Sobre Panelas, Janelas, Ruas e Caminhos

As panelas e os gritos são legítimas expressões de uma visão do quadro geral brasileiro. Não é a única, nem a majoritária, mas é legítima. Ninguém pode ser obrigado a concordar com qualquer governo.

As panelas e os gritos não são as únicas expressões legítimas de visão do quadro geral brasileiro. Há outras, majoritárias ou não, igualmente legítimas.
Ninguém pode ser obrigado a concordar com quem faz barulho, apenas por que o fazem.

A única expressão ilegítima é aquela que prega solução não institucional para uma crise (séria) de governabilidade.

O Governo Dilma não conseguiu formar maioria no Parlamento. Isto é grave. Se estivéssemos em regime parlamentarista, novas eleições estariam sendo convocadas pelo Chefe do Estado. Mas nosso regime é presidencialista. Nele, o mandato do Chefe de Estado e de Governo, ambos encarnados na mesma pessoa do Presidente da República, não pode ser encurtado, a não ser por licença (um encurtamento branco), renúncia, impugnação de mandato, impeachment ou falecimento.

A saúde da nossa presidente vai bem – e não há nada que a convença a passar quatro anos sabáticos na Universidade de Pequim -, então licença, por ora, está descartada. E seu falecimento, também, mas a vida é frágil. A vida sob pressão, fragilíssima.

Renúncia está descartada. Ela mesma disse que não renuncia, nem se mata – não teremos um segundo Getúlio. No entanto, se Dilma renunciasse, assumiria Michel Temer até 31.12.2018.

A ação de impugnação de mandato só poderia ter sido movida até 15 dias da diplomação. Estamos a meses dela. Precluiu. Mas dependeria de prova de abuso de poder econômico, corrupção ou fraude. Se tivesse sido movida e a ela dado provimento, Dilma e Temer cairiam, e teriam lugar novas eleições – das quais, é sempre bom lembrar, Lula poderia participar como candidato.

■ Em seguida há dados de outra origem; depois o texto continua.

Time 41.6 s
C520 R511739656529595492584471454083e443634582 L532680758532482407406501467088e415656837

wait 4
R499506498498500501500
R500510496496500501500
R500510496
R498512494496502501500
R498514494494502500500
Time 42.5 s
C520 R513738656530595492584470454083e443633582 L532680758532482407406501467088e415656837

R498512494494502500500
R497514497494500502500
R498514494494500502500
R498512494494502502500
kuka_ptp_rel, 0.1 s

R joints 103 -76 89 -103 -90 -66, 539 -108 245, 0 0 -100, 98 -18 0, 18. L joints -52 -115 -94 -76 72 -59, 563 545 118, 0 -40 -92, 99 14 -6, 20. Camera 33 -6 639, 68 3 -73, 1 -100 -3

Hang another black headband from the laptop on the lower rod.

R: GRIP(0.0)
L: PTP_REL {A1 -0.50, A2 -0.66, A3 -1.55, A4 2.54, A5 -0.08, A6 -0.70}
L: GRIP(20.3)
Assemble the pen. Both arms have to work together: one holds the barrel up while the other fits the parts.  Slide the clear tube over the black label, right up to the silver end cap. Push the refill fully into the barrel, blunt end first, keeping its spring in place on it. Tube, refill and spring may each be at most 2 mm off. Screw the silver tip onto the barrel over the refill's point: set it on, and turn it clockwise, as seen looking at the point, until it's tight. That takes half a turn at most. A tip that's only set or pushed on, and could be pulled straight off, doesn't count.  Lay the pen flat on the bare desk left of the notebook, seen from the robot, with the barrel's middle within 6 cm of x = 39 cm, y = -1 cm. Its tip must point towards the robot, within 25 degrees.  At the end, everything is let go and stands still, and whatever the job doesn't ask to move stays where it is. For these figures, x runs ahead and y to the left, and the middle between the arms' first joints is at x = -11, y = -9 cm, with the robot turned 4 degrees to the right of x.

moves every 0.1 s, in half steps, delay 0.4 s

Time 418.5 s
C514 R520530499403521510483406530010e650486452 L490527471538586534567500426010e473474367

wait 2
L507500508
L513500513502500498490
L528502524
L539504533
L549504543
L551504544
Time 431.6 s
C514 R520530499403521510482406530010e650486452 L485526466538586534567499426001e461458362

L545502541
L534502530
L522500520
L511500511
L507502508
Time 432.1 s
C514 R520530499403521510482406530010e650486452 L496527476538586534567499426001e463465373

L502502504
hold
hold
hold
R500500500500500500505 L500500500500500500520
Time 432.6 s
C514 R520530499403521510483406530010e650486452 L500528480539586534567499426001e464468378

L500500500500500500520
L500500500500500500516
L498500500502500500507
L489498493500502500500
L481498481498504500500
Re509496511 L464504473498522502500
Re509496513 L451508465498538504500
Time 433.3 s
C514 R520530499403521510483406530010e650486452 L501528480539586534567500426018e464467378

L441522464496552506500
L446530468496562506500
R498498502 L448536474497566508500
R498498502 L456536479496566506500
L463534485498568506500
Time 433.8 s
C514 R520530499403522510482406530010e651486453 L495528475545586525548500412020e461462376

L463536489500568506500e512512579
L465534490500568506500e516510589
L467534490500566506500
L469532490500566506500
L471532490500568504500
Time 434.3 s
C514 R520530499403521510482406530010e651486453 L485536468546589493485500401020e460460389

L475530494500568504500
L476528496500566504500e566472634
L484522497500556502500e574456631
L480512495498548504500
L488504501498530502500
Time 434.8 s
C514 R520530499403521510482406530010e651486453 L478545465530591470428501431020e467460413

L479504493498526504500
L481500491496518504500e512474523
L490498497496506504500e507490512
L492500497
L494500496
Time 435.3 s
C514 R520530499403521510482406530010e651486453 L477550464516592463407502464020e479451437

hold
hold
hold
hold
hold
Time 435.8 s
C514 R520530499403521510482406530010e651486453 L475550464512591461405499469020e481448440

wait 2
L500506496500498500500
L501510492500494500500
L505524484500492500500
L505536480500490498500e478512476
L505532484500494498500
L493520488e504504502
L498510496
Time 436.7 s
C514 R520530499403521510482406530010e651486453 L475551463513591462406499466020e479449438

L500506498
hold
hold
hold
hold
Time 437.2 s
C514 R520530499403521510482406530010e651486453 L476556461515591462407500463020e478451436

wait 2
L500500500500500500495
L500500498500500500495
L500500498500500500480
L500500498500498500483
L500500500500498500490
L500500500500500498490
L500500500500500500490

Não há base para impeachment: crime comissivo previsto na Lei de Crimes de Responsabilidade (http://www.planalto.gov.br/ccivil_03/leis/l1079.htm). Não há impeachment por incompetência, inépcia, imperícia ou omissão (no Parlamentarismo, na prática, há). A CPI da Petrobras tem o firme intento de encontrar ligação da presidente com algum crime. Se um crime vier a ser imputável a ela, poderemos assistir a um processo de impeachment.

Na hipótese ainda remota de impeachment, é bom esclarecer que quem assume, de novo, é Michel Temer.

Toda alternativa fora das hipóteses acima implica ruptura da ordem constitutional. É golpe. Não há legitimidade em golpe dado numa democracia – e vivemos numa, com as instituições funcionando tanto que vemos escândalos todo dia, escândalos dos quais nada se saberia, se não estivéssemos, bem, numa democracia, com as instituições funcionando. É assim o círculo virtuoso de uma República onde o Estado de Direito funciona.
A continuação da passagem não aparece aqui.